Alat simulasi ini mampu merekam secara tiga dimensi berdasarkan perhitungan fisika dan matematika dengan tingkat kesalahan 0,025 persen.

"Alat ini juga dapat menggambarkan dari sebelum, sesaat dan setelah terjadi kecelakaan secara three dimensional situation, dan nanti hasilnya berbentuk video," lanjut Kombes Pol Dodi Darjanto.
 
Alat akan memproses hasil rekonstruksi secara cepat tetapi tidak untuk kepentingan umum, hanya untuk kepentingan Kepolisian.

Rekonstruksi ulang atas kecelakaan Muhammad Hasya Atallah Saputra, mahasiswa Universitas Indonesia atau mahasiswa UI yang ditabrak Mitsubishi Pajero Sport dikemudikan eks Kapolsek Cilincing, AKBP (Purn) Eko Setia Budi Wahono ini dilakukan sebagai komitmen Polda Metro Jaya atas hasil asistensi dan konsultasi serta diskusi dengan sejumlah pihak.

Berikut sembilan adegan rekonstruksi ulang kasus meninggalnya Muhammad Hasya Atallah Saputra:

Sebuah motor Yamaha NMax berwarna merah dari selatan ke utara di Jalan Srengseng Sawah, Jagakarsa, Jakarta Selatan.

Dari arah berlawanan melaju sebuah mobil Mitshubishi Pajero Sport yang dikemudikan AKBP (Purn) Eko Setia Budi Wahono, kecepatan 30 km per jam di tempat kejadian perkara (TKP).

Dari arah berlawanan, Muhammad Hasya Atallah Saputra berkendara di belakang Yamaha NMax. Ia mencoba menghindari motor yang hendak berbelok ini.

"Ke arah sini, pengendara motor terlindas," kata AKP Darwis, di Jalan Srengseng Sawah, Jagakarsa, Jakarta Selatan, Kamis (2/2/2022).

Kemudian mobil Mitsubishi Pajero Sport yang dikendarai AKBP (Purn) Eko Setia Budi Wahono berhenti di sebelah kiri jalan. Saat itu ia terlihat mengecek kondisi  dengan turun dari mobil. AKBP (Purn) Eko Setia Budi Wahono kemudian dibawa ke tepi jalan.

Korban terlentang di dekat sepeda motornya. Pengemudi bersama beberapa masyarakat mengangkat Muhammad Hasya Atallah Saputra ke pinggir jalan.

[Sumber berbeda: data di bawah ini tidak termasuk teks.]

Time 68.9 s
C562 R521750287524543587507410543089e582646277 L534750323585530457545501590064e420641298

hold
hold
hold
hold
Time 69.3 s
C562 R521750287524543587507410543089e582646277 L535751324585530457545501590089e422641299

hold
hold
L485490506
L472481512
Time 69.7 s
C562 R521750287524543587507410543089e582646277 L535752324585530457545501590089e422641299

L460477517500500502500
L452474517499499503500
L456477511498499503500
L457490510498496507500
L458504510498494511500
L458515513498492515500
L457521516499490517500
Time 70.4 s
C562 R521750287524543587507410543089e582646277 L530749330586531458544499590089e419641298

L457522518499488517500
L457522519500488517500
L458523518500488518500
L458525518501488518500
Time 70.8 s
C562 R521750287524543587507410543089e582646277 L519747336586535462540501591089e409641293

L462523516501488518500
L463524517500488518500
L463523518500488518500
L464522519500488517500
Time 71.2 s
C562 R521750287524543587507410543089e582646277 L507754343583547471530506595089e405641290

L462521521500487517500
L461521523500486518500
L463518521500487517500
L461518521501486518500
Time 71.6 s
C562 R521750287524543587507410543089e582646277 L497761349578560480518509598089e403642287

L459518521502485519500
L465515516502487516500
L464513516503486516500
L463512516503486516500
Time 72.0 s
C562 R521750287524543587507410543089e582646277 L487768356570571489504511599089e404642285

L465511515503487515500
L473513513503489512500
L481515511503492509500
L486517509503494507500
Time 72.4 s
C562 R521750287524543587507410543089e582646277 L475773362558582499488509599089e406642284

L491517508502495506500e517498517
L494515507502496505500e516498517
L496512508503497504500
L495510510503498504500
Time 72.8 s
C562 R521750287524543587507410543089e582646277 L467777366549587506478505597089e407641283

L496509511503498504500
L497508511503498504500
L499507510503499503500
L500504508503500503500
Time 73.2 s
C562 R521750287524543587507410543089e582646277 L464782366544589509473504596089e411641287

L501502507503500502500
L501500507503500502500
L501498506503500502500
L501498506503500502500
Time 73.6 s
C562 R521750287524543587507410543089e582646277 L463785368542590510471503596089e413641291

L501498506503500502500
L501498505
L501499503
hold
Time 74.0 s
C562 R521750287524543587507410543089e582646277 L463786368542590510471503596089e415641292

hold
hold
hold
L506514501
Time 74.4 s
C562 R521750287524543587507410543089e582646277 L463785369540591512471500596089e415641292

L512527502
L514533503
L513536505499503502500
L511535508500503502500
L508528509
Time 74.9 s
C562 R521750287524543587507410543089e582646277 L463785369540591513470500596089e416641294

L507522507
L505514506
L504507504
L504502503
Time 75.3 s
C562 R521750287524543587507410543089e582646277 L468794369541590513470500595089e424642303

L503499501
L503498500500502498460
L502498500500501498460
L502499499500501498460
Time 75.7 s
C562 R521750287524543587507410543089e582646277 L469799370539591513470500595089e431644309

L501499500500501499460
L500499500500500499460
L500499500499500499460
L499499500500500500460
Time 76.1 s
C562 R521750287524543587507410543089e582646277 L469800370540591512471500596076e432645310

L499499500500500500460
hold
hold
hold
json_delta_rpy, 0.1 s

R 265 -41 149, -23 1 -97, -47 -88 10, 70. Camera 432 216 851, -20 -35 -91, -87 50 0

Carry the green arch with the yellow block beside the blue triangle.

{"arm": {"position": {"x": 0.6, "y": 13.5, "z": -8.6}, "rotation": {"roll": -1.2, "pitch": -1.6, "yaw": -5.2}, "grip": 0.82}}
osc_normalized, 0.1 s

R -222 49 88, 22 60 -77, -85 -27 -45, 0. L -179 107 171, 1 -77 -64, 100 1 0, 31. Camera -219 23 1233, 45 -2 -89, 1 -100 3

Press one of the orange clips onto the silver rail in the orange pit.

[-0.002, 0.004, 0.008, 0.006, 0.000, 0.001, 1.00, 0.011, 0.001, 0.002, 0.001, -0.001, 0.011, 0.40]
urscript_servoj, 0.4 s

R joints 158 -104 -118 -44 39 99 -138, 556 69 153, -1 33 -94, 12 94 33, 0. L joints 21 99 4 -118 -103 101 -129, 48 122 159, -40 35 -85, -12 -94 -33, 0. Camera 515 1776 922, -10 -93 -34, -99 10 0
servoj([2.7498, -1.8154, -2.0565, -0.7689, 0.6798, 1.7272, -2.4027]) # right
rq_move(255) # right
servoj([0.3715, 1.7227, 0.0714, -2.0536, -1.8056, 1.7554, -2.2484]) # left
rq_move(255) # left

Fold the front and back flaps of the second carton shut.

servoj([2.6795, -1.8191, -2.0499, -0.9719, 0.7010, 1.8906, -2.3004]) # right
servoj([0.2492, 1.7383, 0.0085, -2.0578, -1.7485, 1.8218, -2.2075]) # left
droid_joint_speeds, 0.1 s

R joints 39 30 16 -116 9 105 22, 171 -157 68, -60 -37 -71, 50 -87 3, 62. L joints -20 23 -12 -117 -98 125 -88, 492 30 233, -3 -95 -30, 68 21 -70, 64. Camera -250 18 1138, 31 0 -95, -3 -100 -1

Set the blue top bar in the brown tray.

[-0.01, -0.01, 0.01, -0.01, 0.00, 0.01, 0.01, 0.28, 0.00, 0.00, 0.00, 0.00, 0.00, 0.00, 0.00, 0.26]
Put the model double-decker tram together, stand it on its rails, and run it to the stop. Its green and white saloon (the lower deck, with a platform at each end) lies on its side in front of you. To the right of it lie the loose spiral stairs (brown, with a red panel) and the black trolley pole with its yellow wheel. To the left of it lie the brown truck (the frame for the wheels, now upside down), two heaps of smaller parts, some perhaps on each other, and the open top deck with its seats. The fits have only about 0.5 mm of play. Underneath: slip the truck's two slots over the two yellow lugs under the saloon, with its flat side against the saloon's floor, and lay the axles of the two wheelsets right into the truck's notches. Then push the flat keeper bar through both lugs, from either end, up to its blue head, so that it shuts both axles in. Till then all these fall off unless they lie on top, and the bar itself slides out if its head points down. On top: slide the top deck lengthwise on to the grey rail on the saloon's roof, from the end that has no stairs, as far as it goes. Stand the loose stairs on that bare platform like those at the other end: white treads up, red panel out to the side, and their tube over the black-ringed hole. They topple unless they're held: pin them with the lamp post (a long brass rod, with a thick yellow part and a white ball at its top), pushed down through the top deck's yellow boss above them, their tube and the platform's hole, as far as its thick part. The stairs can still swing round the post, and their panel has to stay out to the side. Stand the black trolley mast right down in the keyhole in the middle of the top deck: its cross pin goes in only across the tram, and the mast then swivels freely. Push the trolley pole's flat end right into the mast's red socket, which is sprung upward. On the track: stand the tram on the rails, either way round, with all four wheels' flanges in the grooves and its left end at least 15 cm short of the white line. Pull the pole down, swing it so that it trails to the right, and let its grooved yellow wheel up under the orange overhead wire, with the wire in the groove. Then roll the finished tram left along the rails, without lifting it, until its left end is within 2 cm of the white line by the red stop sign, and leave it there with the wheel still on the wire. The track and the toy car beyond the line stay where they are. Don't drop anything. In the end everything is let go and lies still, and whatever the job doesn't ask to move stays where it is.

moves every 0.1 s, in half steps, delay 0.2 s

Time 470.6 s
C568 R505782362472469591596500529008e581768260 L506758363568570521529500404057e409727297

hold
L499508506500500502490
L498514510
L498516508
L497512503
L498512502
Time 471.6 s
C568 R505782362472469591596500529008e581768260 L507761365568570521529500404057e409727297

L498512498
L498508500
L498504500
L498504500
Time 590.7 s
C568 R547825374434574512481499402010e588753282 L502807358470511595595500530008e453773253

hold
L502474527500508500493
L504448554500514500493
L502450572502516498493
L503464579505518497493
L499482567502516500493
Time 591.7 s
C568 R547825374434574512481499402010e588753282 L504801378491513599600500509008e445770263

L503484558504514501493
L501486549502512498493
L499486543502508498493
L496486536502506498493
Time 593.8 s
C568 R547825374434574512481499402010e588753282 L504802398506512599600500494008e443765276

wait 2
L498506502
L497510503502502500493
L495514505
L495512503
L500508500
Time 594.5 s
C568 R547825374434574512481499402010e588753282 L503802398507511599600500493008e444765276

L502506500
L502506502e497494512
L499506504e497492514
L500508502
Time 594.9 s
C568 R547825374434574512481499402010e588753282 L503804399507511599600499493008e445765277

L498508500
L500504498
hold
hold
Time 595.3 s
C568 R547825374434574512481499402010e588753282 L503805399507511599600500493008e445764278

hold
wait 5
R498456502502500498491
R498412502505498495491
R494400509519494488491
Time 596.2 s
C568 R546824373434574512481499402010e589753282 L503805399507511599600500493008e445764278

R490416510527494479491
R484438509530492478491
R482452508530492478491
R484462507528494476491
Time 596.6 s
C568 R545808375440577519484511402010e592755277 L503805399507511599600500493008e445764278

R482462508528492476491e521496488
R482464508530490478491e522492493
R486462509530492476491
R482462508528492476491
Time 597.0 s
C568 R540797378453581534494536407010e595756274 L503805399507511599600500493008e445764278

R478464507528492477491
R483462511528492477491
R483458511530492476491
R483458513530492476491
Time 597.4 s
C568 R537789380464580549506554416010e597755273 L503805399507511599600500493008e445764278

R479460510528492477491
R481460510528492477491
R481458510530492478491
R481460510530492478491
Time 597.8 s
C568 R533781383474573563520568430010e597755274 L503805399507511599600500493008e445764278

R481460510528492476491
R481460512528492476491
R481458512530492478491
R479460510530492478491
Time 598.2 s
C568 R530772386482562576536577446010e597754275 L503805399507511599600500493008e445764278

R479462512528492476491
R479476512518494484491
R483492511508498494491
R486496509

"Kemudian adegan kesembilan pengemudi dan beberapa warga. Pengemudi menelpon ambulans. Kemudian 30 menit kemudian ambulans datang," baca AKP Darwis.

Selanjutnya, warga mengangkat korban Muhammad Hasya Atallah Saputra ke  ambulans untuk dibawa ke rumah sakit.